I've been posting my stuff at DA since March. I asked for help in my very first post, never got jack and looking around for a while I realized it was more a place to show off and get exposure than share stuff or help (look at my pageviews, I'm a poor pimp ). I may very well take you up on that request. I'm beginning to think DA's a nice place to store stuff and that's about it.

Izzy Drac Emps

quote:
Lovin the bold colors? *cough* purple *cough*...That's a nasty combo of colour ya got packed in there...reminds me of some of the early 20C stained glass work



The colors I use are a lot of things, mainly railing against the grunge, dank, dark crap that's so pervasive on the web the last few years. I love most of the styles mentioned, when perpetrated by good artists but man, I want my mind and heart to be full of positive joyful things more than negative dark things, so this is what I try to put into it; hopefully it's what spills out as well. There's enough atrocity in real life, why my art yeah? Plus it's really hard to use super saturated colors like this and not make people cringe the challenge is cool.

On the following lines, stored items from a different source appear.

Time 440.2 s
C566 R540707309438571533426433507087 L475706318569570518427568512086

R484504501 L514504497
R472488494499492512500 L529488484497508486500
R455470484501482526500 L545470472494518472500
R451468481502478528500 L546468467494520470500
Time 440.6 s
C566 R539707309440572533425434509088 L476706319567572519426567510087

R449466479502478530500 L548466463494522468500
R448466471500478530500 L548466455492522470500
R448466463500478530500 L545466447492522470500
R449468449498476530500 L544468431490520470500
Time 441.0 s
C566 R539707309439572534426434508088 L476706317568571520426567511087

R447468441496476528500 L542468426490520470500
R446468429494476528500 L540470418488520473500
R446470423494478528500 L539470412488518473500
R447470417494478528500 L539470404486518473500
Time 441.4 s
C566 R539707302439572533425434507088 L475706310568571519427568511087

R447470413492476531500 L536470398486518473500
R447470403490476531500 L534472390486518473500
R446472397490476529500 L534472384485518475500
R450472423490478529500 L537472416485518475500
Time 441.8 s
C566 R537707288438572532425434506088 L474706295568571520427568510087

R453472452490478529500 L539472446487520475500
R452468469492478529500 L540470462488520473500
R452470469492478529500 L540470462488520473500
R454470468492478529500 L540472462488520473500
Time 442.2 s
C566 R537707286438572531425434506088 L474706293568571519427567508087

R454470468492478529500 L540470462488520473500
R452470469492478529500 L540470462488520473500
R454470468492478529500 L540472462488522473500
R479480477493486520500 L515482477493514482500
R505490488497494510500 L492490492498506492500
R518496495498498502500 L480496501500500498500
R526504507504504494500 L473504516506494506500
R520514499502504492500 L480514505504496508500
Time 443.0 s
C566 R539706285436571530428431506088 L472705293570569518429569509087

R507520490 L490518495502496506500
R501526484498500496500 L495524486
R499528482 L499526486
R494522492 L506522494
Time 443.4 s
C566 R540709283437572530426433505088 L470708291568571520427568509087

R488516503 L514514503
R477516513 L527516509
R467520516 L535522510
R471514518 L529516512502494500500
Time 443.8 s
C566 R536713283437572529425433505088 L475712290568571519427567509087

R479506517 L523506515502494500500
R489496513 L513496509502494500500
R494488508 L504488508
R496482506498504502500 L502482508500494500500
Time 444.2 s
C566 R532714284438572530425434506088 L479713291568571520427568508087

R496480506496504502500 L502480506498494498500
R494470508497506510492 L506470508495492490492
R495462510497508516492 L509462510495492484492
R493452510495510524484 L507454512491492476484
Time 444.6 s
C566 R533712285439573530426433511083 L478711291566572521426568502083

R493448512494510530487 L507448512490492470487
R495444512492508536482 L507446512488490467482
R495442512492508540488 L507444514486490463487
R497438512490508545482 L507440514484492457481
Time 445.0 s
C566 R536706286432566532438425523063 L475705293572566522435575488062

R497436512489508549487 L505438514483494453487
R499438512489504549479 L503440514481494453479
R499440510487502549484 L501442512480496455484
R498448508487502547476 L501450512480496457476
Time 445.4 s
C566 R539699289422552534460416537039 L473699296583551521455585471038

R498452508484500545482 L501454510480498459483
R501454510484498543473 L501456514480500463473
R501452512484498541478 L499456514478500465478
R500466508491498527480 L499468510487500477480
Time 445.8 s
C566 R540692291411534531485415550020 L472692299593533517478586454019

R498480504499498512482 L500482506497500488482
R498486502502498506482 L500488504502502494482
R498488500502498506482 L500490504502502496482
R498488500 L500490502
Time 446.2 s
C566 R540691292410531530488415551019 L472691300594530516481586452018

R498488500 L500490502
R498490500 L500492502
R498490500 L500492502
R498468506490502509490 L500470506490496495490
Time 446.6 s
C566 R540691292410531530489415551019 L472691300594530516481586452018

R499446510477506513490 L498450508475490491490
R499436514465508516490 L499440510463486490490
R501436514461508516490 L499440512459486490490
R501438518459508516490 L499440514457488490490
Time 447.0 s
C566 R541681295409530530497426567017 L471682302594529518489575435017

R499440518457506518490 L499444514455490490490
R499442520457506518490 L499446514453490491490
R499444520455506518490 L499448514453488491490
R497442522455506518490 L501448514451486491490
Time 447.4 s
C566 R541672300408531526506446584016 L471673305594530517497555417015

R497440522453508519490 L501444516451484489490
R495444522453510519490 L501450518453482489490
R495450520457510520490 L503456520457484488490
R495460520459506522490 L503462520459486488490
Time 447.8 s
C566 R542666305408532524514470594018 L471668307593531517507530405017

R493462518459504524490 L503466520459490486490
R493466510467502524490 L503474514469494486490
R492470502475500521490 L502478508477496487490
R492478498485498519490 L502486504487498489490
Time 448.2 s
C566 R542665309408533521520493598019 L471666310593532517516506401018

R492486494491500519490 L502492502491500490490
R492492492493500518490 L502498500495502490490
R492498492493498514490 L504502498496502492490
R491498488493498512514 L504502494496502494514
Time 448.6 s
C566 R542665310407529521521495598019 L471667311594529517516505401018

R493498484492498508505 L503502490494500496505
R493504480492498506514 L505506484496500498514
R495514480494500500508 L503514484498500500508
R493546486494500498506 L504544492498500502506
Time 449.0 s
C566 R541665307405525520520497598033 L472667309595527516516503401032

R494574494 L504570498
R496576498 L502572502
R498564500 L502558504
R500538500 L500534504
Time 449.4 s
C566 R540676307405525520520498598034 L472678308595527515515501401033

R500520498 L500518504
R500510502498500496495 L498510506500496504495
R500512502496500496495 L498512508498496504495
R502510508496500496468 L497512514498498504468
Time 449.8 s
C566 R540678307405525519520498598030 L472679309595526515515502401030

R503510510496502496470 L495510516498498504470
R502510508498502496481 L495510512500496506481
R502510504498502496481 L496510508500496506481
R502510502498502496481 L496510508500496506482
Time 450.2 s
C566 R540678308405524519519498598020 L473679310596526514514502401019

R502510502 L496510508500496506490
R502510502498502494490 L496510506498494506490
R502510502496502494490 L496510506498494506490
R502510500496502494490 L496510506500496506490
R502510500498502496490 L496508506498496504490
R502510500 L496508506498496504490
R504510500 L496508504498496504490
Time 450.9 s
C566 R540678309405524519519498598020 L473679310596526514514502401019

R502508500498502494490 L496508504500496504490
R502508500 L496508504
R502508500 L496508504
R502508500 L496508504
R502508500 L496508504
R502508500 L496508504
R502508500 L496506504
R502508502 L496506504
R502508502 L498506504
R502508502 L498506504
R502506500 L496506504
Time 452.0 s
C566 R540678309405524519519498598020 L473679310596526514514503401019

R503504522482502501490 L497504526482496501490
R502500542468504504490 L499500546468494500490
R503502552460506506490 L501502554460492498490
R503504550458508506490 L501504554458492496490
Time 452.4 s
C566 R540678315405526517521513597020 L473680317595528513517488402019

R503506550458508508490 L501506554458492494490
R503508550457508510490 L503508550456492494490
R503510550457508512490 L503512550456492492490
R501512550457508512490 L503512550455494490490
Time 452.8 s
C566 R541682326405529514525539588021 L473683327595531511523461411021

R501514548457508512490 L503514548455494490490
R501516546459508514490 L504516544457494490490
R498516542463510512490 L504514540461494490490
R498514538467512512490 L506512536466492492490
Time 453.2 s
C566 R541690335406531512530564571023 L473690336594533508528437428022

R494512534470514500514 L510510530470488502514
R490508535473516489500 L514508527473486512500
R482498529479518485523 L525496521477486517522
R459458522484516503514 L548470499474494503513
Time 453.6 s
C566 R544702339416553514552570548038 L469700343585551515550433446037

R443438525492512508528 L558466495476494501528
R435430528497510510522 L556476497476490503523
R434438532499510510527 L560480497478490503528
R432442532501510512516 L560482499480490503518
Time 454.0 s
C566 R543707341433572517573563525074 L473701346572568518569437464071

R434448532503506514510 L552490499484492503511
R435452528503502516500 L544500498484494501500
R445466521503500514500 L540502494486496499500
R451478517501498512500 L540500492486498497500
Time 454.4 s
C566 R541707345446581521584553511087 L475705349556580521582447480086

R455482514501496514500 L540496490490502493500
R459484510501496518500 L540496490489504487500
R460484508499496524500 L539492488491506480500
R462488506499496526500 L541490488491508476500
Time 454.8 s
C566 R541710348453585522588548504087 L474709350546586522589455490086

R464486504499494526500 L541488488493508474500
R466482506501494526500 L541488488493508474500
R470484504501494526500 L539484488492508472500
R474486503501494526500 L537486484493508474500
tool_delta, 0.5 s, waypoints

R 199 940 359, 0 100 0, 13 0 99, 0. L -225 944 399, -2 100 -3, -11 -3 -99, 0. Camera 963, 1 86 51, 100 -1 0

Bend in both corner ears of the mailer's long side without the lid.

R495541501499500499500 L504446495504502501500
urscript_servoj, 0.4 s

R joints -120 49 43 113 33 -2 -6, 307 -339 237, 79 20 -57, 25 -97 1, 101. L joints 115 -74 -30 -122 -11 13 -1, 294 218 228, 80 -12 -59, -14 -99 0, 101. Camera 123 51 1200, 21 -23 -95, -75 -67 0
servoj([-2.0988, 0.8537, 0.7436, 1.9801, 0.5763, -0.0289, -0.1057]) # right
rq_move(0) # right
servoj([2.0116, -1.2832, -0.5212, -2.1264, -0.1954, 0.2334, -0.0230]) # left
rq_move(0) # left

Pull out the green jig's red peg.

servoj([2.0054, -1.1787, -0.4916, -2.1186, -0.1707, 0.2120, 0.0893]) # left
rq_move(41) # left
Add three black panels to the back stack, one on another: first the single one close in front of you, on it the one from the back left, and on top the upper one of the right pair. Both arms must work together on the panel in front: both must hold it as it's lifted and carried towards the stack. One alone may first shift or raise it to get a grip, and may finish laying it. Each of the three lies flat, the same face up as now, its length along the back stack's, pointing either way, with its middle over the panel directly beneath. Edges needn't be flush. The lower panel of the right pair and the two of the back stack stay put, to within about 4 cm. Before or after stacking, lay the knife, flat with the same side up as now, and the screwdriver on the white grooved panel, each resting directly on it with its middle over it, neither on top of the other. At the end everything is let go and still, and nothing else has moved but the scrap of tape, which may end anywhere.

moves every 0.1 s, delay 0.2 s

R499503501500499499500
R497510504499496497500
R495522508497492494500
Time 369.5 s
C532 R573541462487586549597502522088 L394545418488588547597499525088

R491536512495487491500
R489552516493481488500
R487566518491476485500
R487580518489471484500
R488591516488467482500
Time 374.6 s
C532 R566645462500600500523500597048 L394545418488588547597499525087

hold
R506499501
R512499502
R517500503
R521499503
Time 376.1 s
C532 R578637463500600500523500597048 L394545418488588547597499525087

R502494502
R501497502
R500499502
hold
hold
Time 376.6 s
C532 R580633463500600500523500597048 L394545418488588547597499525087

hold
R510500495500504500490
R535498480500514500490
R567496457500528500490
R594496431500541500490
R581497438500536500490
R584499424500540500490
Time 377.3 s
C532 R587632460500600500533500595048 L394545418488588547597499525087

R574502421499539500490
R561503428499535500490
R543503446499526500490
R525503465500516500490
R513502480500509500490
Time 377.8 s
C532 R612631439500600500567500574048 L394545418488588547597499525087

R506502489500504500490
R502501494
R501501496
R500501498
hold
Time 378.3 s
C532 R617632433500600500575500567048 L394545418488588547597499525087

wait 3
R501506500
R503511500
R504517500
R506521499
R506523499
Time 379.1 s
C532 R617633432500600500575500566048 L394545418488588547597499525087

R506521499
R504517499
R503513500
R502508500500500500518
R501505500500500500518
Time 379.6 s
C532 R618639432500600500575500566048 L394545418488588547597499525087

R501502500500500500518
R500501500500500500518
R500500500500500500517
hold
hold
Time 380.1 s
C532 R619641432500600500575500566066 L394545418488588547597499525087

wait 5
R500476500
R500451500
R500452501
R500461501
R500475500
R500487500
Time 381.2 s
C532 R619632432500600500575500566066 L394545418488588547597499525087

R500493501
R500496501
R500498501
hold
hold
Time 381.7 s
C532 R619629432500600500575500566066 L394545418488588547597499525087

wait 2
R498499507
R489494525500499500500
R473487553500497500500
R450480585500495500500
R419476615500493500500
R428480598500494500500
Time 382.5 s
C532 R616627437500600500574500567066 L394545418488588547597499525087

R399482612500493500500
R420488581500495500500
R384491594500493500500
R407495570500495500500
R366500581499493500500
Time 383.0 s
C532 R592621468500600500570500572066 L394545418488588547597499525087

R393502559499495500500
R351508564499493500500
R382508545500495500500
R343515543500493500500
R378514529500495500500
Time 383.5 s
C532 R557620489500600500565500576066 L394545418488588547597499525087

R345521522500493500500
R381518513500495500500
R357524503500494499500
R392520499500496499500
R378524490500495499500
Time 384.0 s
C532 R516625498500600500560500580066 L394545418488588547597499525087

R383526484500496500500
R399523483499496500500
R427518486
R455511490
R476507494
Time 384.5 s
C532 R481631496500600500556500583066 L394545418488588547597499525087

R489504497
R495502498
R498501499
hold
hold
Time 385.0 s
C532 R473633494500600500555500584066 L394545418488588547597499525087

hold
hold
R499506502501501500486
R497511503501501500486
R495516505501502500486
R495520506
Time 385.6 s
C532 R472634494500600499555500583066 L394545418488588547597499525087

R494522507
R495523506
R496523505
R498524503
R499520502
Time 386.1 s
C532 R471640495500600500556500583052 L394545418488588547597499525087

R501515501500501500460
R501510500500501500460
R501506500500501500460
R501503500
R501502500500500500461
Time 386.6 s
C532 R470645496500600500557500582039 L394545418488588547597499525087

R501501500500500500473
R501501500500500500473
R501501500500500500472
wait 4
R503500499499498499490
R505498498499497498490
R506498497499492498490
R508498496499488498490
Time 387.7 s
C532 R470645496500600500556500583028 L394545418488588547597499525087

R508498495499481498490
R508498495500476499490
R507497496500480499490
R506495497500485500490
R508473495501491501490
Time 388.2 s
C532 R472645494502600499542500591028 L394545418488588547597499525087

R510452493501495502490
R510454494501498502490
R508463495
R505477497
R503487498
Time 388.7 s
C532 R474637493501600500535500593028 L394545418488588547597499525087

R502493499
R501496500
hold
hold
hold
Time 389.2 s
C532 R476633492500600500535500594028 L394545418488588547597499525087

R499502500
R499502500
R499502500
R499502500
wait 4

And yeah, I've definitely noticed some similarities to stained glass, didn't plan it that way, perhaps a subconcious influence, I've always liked it.

That's a lot of words for me, I'll be quiet now until, Peter talks over my head again milkin it while I have you on the line man

Thanks for the encouragement and helps, both mean a lot.

Jason

Bugimus
Maniac (V) Mad Scientist

From: New California
Insane since: Mar 2000

posted posted 09-16-2002 06:17

I really can't offer any critiques but I can add my voice to the others that I really like it. Art like this is the very essence of subjectivity. It almost seems that if one critiques it too much, that quality would be lost and it would no longer have come solely from your mind's eye.

Keep it up friend!

. . : slicePuzzle

DarkGarden
Paranoid (IV) Inmate

From: in media rea
Insane since: Jul 2000

posted posted 09-16-2002 13:12

Jason:

Nope, not because I don't like it. Hmm, how to explain this.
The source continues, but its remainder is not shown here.